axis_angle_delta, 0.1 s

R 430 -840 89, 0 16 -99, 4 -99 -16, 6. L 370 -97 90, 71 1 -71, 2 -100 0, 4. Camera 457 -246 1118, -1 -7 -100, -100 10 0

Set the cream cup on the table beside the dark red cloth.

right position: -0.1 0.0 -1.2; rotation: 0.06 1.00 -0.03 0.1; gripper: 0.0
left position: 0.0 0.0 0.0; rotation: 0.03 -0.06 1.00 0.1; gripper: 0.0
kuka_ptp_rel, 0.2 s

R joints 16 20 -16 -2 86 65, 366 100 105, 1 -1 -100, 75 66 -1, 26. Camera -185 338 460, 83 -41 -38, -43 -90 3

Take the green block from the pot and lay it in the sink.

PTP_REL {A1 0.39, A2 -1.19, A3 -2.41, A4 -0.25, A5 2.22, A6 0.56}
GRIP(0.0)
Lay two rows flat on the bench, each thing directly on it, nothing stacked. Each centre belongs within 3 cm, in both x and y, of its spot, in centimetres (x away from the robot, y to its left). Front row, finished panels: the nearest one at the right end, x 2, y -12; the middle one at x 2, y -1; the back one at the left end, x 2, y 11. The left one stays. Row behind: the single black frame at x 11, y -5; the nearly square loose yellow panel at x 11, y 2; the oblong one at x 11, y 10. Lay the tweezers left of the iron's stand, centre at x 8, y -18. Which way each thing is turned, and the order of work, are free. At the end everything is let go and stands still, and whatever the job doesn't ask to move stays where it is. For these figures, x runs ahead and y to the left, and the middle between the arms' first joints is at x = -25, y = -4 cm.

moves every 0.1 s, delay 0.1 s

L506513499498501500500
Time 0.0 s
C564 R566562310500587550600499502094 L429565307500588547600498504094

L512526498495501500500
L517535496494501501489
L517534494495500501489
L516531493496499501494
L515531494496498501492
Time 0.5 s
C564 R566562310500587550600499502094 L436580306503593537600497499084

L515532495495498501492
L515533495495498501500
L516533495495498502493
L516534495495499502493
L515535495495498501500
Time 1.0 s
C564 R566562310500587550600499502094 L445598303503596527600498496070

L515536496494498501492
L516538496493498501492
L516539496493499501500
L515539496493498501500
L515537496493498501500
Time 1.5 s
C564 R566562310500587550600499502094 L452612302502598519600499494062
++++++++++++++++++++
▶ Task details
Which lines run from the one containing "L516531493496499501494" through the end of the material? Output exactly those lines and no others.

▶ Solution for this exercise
L516531493496499501494
L515531494496498501492
Time 0.5 s
C564 R566562310500587550600499502094 L436580306503593537600497499084

L515532495495498501492
L515533495495498501500
L516533495495498502493
L516534495495499502493
L515535495495498501500
Time 1.0 s
C564 R566562310500587550600499502094 L445598303503596527600498496070

L515536496494498501492
L516538496493498501492
L516539496493499501500
L515539496493498501500
L515537496493498501500
Time 1.5 s
C564 R566562310500587550600499502094 L452612302502598519600499494062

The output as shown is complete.